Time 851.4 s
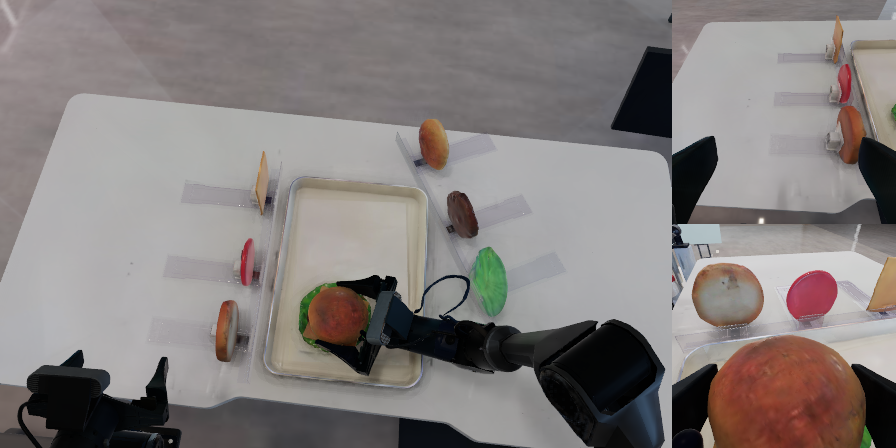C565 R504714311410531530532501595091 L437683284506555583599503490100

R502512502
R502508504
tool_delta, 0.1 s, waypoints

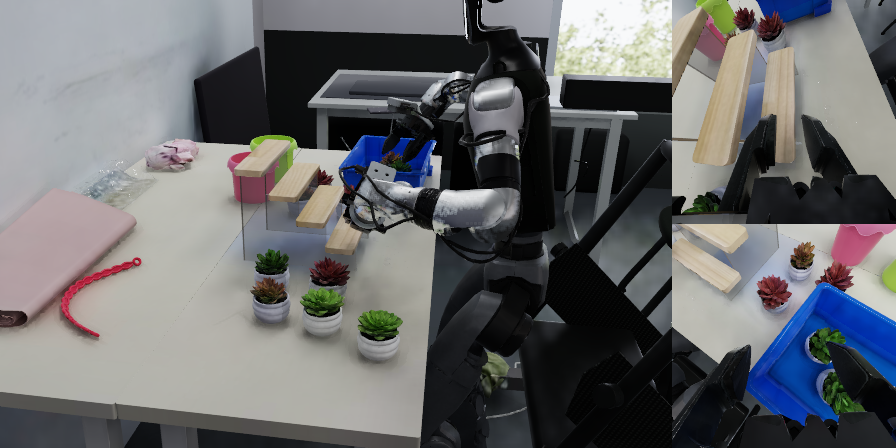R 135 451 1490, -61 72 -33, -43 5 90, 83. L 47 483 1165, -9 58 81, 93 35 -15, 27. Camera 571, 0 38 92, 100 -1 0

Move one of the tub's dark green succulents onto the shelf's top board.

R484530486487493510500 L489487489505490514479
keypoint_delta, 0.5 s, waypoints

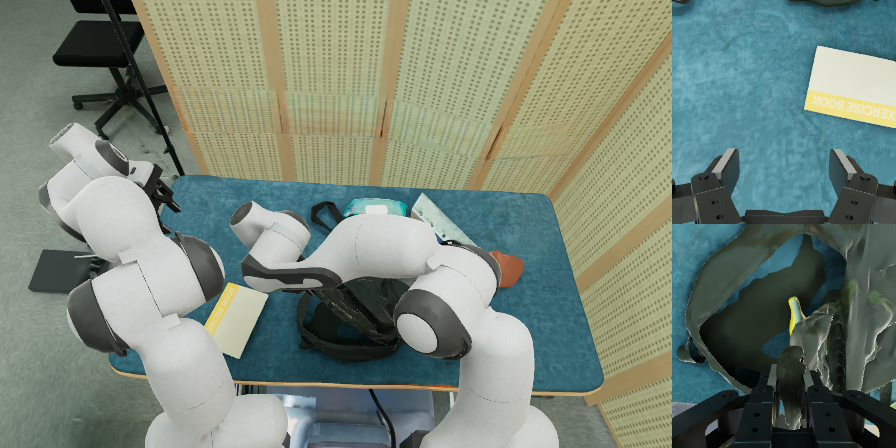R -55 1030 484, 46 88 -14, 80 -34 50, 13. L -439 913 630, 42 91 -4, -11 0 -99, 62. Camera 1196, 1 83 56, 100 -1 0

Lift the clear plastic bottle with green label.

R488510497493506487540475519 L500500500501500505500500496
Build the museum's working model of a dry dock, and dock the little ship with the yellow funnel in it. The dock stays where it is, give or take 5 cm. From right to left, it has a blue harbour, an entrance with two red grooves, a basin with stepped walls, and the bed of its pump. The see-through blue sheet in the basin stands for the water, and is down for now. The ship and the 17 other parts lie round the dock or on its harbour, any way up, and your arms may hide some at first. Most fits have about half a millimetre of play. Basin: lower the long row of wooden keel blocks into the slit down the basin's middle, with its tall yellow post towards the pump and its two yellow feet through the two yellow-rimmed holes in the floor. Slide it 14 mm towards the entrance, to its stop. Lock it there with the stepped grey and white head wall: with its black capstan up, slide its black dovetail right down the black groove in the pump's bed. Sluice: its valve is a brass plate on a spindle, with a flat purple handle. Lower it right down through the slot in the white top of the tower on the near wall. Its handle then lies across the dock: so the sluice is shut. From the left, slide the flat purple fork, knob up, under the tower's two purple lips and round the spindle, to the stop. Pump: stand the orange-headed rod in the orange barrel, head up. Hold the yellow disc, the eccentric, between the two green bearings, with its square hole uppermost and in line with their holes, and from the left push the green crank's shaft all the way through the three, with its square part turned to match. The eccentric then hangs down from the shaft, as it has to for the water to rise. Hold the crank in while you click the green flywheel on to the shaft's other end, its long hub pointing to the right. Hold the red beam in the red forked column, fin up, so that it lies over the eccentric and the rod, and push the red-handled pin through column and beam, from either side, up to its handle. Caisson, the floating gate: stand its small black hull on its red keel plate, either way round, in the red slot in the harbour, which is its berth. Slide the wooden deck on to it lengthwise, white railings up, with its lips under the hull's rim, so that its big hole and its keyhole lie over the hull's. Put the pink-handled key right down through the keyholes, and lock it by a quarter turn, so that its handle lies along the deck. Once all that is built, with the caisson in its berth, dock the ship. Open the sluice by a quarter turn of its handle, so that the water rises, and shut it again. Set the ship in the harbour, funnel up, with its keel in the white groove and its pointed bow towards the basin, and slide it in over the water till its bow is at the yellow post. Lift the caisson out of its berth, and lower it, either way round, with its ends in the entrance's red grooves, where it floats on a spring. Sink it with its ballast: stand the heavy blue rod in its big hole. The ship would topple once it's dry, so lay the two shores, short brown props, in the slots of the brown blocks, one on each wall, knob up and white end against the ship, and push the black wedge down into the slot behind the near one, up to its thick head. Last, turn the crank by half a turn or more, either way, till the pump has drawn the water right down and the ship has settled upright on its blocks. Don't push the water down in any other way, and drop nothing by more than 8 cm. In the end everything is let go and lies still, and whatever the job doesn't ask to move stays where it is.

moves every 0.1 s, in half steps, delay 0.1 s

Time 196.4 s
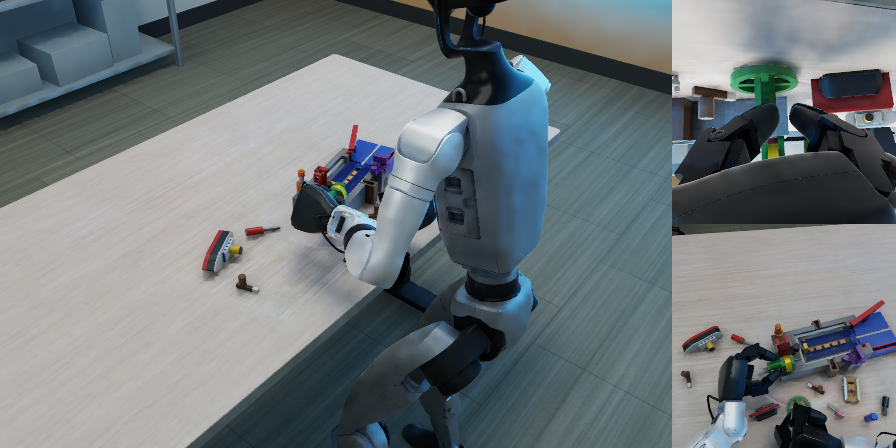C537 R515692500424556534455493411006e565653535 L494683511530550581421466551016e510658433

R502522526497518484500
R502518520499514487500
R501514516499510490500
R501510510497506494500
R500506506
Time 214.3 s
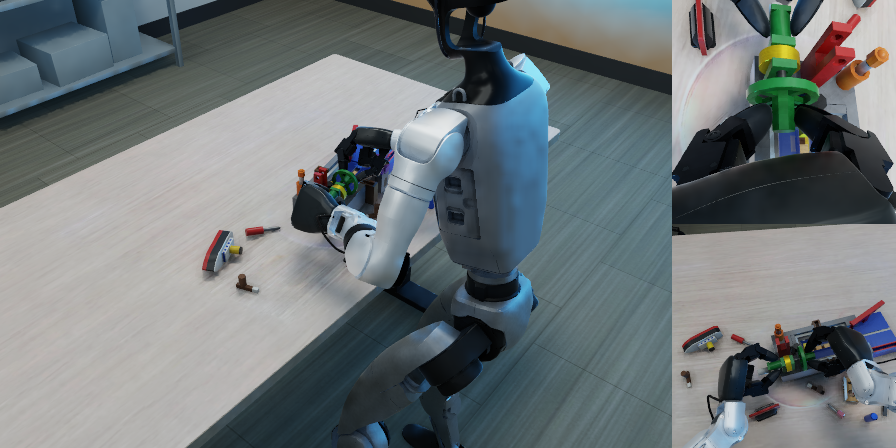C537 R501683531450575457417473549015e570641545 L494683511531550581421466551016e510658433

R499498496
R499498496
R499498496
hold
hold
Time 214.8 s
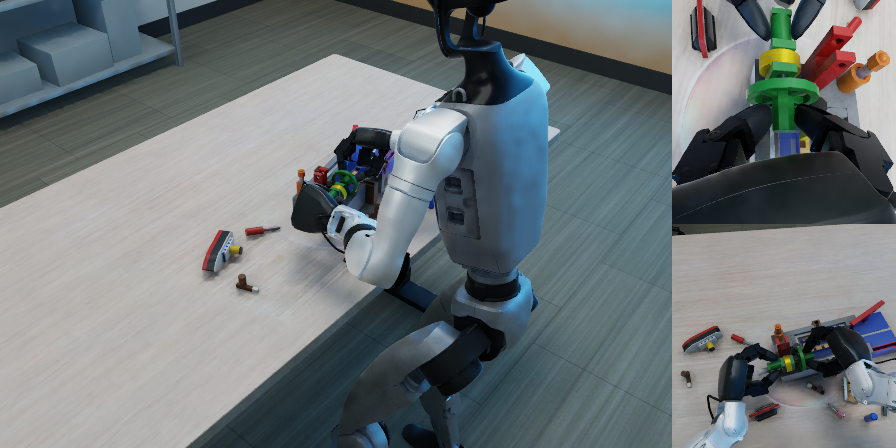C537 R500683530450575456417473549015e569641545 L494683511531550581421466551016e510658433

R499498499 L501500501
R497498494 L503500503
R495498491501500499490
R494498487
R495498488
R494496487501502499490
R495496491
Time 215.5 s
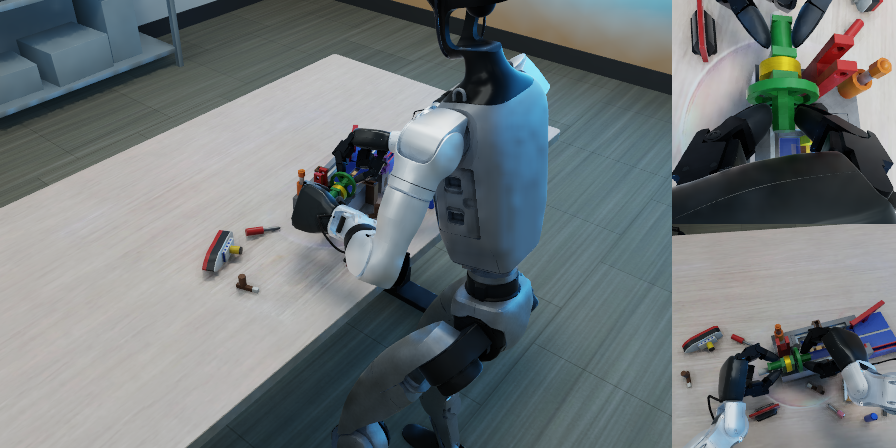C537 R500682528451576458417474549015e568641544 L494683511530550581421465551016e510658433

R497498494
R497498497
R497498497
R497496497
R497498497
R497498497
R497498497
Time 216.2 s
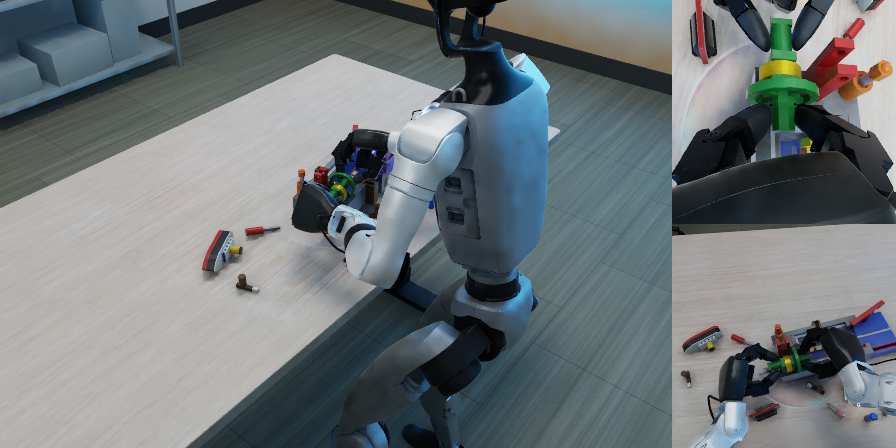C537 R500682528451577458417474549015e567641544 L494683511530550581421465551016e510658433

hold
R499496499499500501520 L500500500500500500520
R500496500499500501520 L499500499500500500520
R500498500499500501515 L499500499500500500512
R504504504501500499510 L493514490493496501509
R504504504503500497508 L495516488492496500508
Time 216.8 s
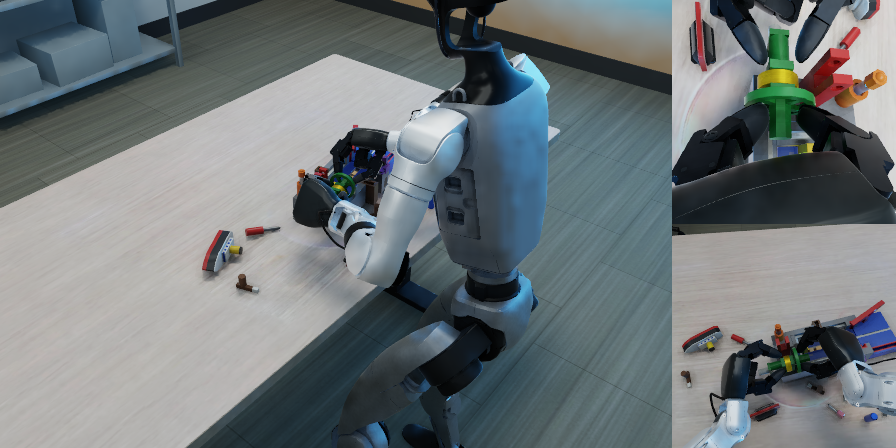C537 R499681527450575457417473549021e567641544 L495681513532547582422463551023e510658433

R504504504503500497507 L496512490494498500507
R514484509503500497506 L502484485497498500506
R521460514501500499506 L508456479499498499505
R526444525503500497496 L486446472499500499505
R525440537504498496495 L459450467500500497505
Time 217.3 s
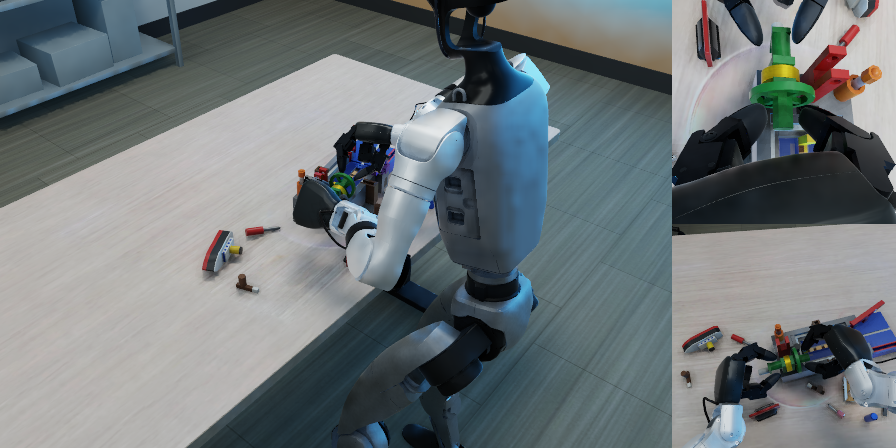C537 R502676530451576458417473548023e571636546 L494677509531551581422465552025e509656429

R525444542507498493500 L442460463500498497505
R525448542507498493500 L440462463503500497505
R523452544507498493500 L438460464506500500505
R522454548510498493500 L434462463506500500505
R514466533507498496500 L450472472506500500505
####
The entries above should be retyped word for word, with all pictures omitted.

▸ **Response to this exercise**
Time 851.4 s
C565 R504714311410531530532501595091 L437683284506555583599503490100

R502512502
R502508504
tool_delta, 0.1 s, waypoints

R 135 451 1490, -61 72 -33, -43 5 90, 83. L 47 483 1165, -9 58 81, 93 35 -15, 27. Camera 571, 0 38 92, 100 -1 0

Move one of the tub's dark green succulents onto the shelf's top board.

R484530486487493510500 L489487489505490514479
keypoint_delta, 0.5 s, waypoints

R -55 1030 484, 46 88 -14, 80 -34 50, 13. L -439 913 630, 42 91 -4, -11 0 -99, 62. Camera 1196, 1 83 56, 100 -1 0

Lift the clear plastic bottle with green label.

R488510497493506487540475519 L500500500501500505500500496
Build the museum's working model of a dry dock, and dock the little ship with the yellow funnel in it. The dock stays where it is, give or take 5 cm. From right to left, it has a blue harbour, an entrance with two red grooves, a basin with stepped walls, and the bed of its pump. The see-through blue sheet in the basin stands for the water, and is down for now. The ship and the 17 other parts lie round the dock or on its harbour, any way up, and your arms may hide some at first. Most fits have about half a millimetre of play. Basin: lower the long row of wooden keel blocks into the slit down the basin's middle, with its tall yellow post towards the pump and its two yellow feet through the two yellow-rimmed holes in the floor. Slide it 14 mm towards the entrance, to its stop. Lock it there with the stepped grey and white head wall: with its black capstan up, slide its black dovetail right down the black groove in the pump's bed. Sluice: its valve is a brass plate on a spindle, with a flat purple handle. Lower it right down through the slot in the white top of the tower on the near wall. Its handle then lies across the dock: so the sluice is shut. From the left, slide the flat purple fork, knob up, under the tower's two purple lips and round the spindle, to the stop. Pump: stand the orange-headed rod in the orange barrel, head up. Hold the yellow disc, the eccentric, between the two green bearings, with its square hole uppermost and in line with their holes, and from the left push the green crank's shaft all the way through the three, with its square part turned to match. The eccentric then hangs down from the shaft, as it has to for the water to rise. Hold the crank in while you click the green flywheel on to the shaft's other end, its long hub pointing to the right. Hold the red beam in the red forked column, fin up, so that it lies over the eccentric and the rod, and push the red-handled pin through column and beam, from either side, up to its handle. Caisson, the floating gate: stand its small black hull on its red keel plate, either way round, in the red slot in the harbour, which is its berth. Slide the wooden deck on to it lengthwise, white railings up, with its lips under the hull's rim, so that its big hole and its keyhole lie over the hull's. Put the pink-handled key right down through the keyholes, and lock it by a quarter turn, so that its handle lies along the deck. Once all that is built, with the caisson in its berth, dock the ship. Open the sluice by a quarter turn of its handle, so that the water rises, and shut it again. Set the ship in the harbour, funnel up, with its keel in the white groove and its pointed bow towards the basin, and slide it in over the water till its bow is at the yellow post. Lift the caisson out of its berth, and lower it, either way round, with its ends in the entrance's red grooves, where it floats on a spring. Sink it with its ballast: stand the heavy blue rod in its big hole. The ship would topple once it's dry, so lay the two shores, short brown props, in the slots of the brown blocks, one on each wall, knob up and white end against the ship, and push the black wedge down into the slot behind the near one, up to its thick head. Last, turn the crank by half a turn or more, either way, till the pump has drawn the water right down and the ship has settled upright on its blocks. Don't push the water down in any other way, and drop nothing by more than 8 cm. In the end everything is let go and lies still, and whatever the job doesn't ask to move stays where it is.

moves every 0.1 s, in half steps, delay 0.1 s

Time 196.4 s
C537 R515692500424556534455493411006e565653535 L494683511530550581421466551016e510658433

R502522526497518484500
R502518520499514487500
R501514516499510490500
R501510510497506494500
R500506506
Time 214.3 s
C537 R501683531450575457417473549015e570641545 L494683511531550581421466551016e510658433

R499498496
R499498496
R499498496
hold
hold
Time 214.8 s
C537 R500683530450575456417473549015e569641545 L494683511531550581421466551016e510658433

R499498499 L501500501
R497498494 L503500503
R495498491501500499490
R494498487
R495498488
R494496487501502499490
R495496491
Time 215.5 s
C537 R500682528451576458417474549015e568641544 L494683511530550581421465551016e510658433

R497498494
R497498497
R497498497
R497496497
R497498497
R497498497
R497498497
Time 216.2 s
C537 R500682528451577458417474549015e567641544 L494683511530550581421465551016e510658433

hold
R499496499499500501520 L500500500500500500520
R500496500499500501520 L499500499500500500520
R500498500499500501515 L499500499500500500512
R504504504501500499510 L493514490493496501509
R504504504503500497508 L495516488492496500508
Time 216.8 s
C537 R499681527450575457417473549021e567641544 L495681513532547582422463551023e510658433

R504504504503500497507 L496512490494498500507
R514484509503500497506 L502484485497498500506
R521460514501500499506 L508456479499498499505
R526444525503500497496 L486446472499500499505
R525440537504498496495 L459450467500500497505
Time 217.3 s
C537 R502676530451576458417473548023e571636546 L494677509531551581422465552025e509656429

R525444542507498493500 L442460463500498497505
R525448542507498493500 L440462463503500497505
R523452544507498493500 L438460464506500500505
R522454548510498493500 L434462463506500500505
R514466533507498496500 L450472472506500500505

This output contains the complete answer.